Kenya Scrambles to Comply with EU Coffee Deforestation Rules in Two‑Month Race

Kenya has launched an urgent national effort to comply with the European Union’s new Deforestation Regulation (EUDR), which mandates that all coffee exported to the EU must be traceable and grown on land not deforested after December 31, 2020.

The compliance deadline, extended by one year to December 30, 2025 for large companies (and June 30, 2026 for smaller enterprises), leaves Kenyan officials with just two months to meet the strict sustainability standards. Failure to comply will jeopardize access to key EU markets, which import over 55 percent of Kenyan coffee exports.

To meet the EUDR prerequisites, the Agriculture and Food Authority (AFA), working with agencies including the Kenya Forest Service, Kenya Space Agency and Directorate of Remote Sensing, is coordinating a nationwide geo-mapping exercise.

As of July 29, approximately 30 percent of the total coffee-growing area roughly 32,688 hectares out of 109,384 hectares has been mapped across 16 of Kenya’s 33 coffee-producing counties. The final phase aims to complete mapping in the remaining counties by September 2025.

Agriculture Cabinet Secretary Mutahi Kagwe affirmed government resolve to meet the deadline without seeking another extension, warning of potential losses of KSh 90 billion in export revenue and damage to Kenya’s premium coffee brand if compliance fails.

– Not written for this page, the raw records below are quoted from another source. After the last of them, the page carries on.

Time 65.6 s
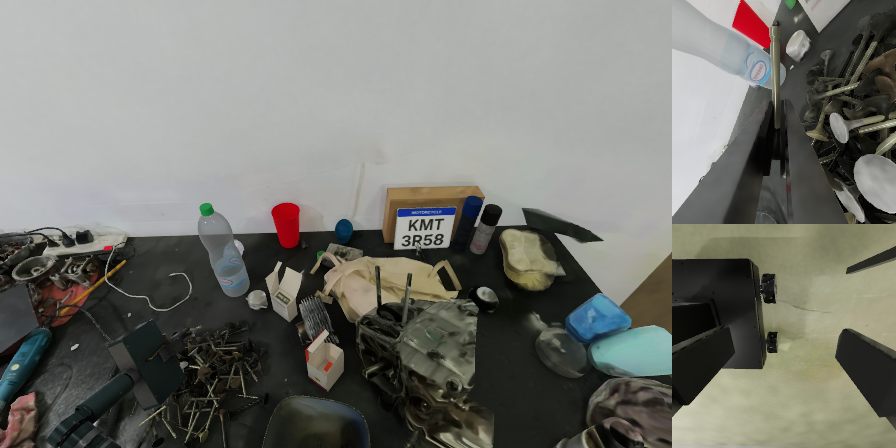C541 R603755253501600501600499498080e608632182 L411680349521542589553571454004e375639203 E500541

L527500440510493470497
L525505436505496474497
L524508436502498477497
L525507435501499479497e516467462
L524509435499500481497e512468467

He emphasized that the government has mobilized all relevant agencies and resources to deliver a traceability system against the tight timeline.

Kenya’s classification as a low-risk country under EU benchmarking is an interim reprieve. The EU recognizes Kenya’s improving tree cover and environmental progress, which could ease compliance burdens. However, this status does not shield coffee farmers from adhering to traceability and verification rules.

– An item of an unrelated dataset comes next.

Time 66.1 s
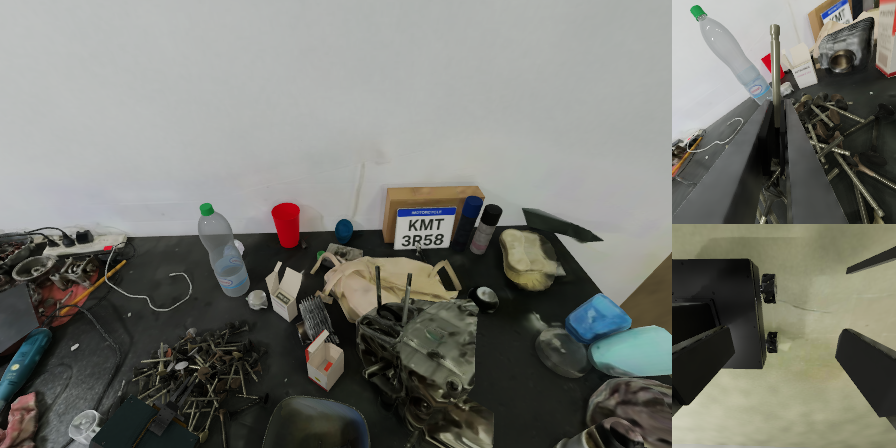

Financial and logistical challenges persist, especially for smallholder farmers who produce around 70 percent of the nation’s coffee. Many of these growers lack access to satellite geo-mapping, plot coordinates and documentation needed to certify their plots.

Cooperatives are stepping in to collect and manage the required data, but costs and technical capacity gaps remain pressing issues.

Government and industry actors have called for accelerated capacity-building initiatives aimed at cooperative societies, export agents, and farmer groups. Some stakeholders are urging importers and buyers to assist with certification costs to safeguard smallholder participation in the EU market.

Kenya exports over 122,699 metric tonnes of clean, traceable coffee to the EU annually, earning roughly USD 695.7 million (around Ksh 90 billion).

The EUDR applies to seven commodities including coffee, cocoa, soy and palm oil. Non-compliant coffee will be blocked by EU importers, thus denying access to vital markets such as Belgium, Germany, Sweden, and Finland.

The current effort represents a high-stakes compliance push, with government agencies, cooperatives, and farmers working around the clock. Success hinges on completing the geo-mapping, ensuring data integrity in Kenya’s Integrated Agricultural Management Information System (KIAMIS), and securing traceability certification before the year-end deadline.

With limited time remaining, all actors are focused on meeting the deadline and protecting Kenya’s coffee-export lifeline to Europe.